Materials and methods

Experiment materials

The kaolinite was purchased from Chengdu Chenzheng Chemical Co., Ltd. Its X-ray fluorescence results showed that, the main components of kaolinite are SiO2 (55.2%), Al2O3 (38.74%) and K2O(3.27%). Zn(NO3)2, Pb(NO3)2, and Cu(NO3)2 were purchased from Sinopharm Chemical Reagent Co. Ltd. They were of analytical grade and were used without further purification. Deionized water was used for the preparation of all solutions. The pH adjustment of solutions was performed using 0.1 mol/L HNO3 or 0.1 mol/L NaOH.

Adsorption experiment and detection methods

Stock solutions of Zn(II), Pb(II), and Cu(II) were prepared by dissolving Zn(NO3)2, Pb(NO3)2, and Cu(NO3)2, respectively, into deionized water and diluting to 1000 mg/L. The adsorption performance of kaolinite was examined using batch mode studies, and duplicate experiments were also performed. Adsorption kinetics studies were conducted at ambient temperature (298 ± 2 K) for 300 min in 250 mL conical flasks containing 100 mL of the 300 mg/L metal solutions and 300 mg kaolinite. The adsorption isotherms of Zn(II), Pb(II), and Cu(II) on kaolinite (300.0 mg) were investigated by performing adsorption with initial concentrations of 50–300 mg/L, followed by constant shaking at 165 rpm, pH = 5.0 ± 0.1, and 298 ± 2 K for 6 h. In addition, the effect of solution pH (2–7) was observed for Zn(II), Pb(II), and Cu(II) adsorption. After the adsorption test, the supernatants were filtrated using a 0.45 μm pore size filter, and the residual concentrations of Zn(II), Pb(II), and Cu(II) were detected using inductively coupled plasma optical emission spectrometry. The adsorption capacities (qe, mg/g) of kaolinite for Zn(II), Pb(II), and Cu(II) were estimated from mass balance calculations according to Eq. (1).

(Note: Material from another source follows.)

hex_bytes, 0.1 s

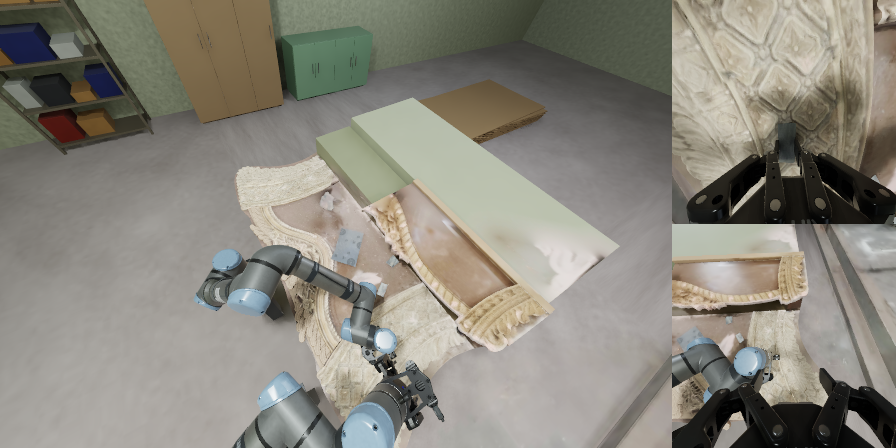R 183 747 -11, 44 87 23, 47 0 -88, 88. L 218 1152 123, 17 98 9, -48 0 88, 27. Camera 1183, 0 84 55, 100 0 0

$${\text{q}}_{{\text{e}}} = \frac{{\left( {{\text{C}}_{0} - {\text{C}}_{{\text{e}}} } \right){\text{V}}}}{{\text{m}}}$$
(1)

where C0 and Ce (mg/L) are the initial and equilibrium concentrations, respectively, of Zn(II), Pb(II), and Cu(II) in the measured solution; V (L) is the volume of the measured solution; and m (g) is the mass of the added kaolinite.

Characterization methods

Surface area analyzer (ASAP 2460 Version 3.01) was applied to determine the specific surface area of kaolinite. Besides, the surface topography, layer spacing, and bonds changes of kaolinite before and after adsorption were investigated scanning electron microscopy with energy-dispersive X-ray spectroscopy (SEM–EDS), X-ray diffraction (XRD), and Fourier-transform infrared (FT-IR) spectroscopy.

SEM–EDS

A small amount of dried kaolinite was fixed on the sample table with conductive double-sided adhesive, and then treated with gold spraying for 30 s. The surface morphology of the sample was observed by TM-1000 transmission electron microscope produced by HITACHI.

XRD

In this paper, X-ray diffractometer Axios advanced made by PANalyticalB.V was used for XRD test. The specific test conditions of the sample are as follows: Cu Ka target (λ = 1.5406 Å), photocell working voltage is 40 kV, working current is 40 mA, scanning Angle (2θ) is 4–70°, scanning step length is 0.5°, scanning speed is 0.1 s/step.

FT-IR

The surface groups of kaolinite were analyzed by FT-IR (Nicolet 5700). An appropriate amount of kaolinite was ground to powder, and then mixed with KBr. The mixture was pressed using a solid tablet press, and blank KBr was used as the background. The recorded spectra ranged from 4000 to 400 cm−1 with a resolution of 2 cm−1.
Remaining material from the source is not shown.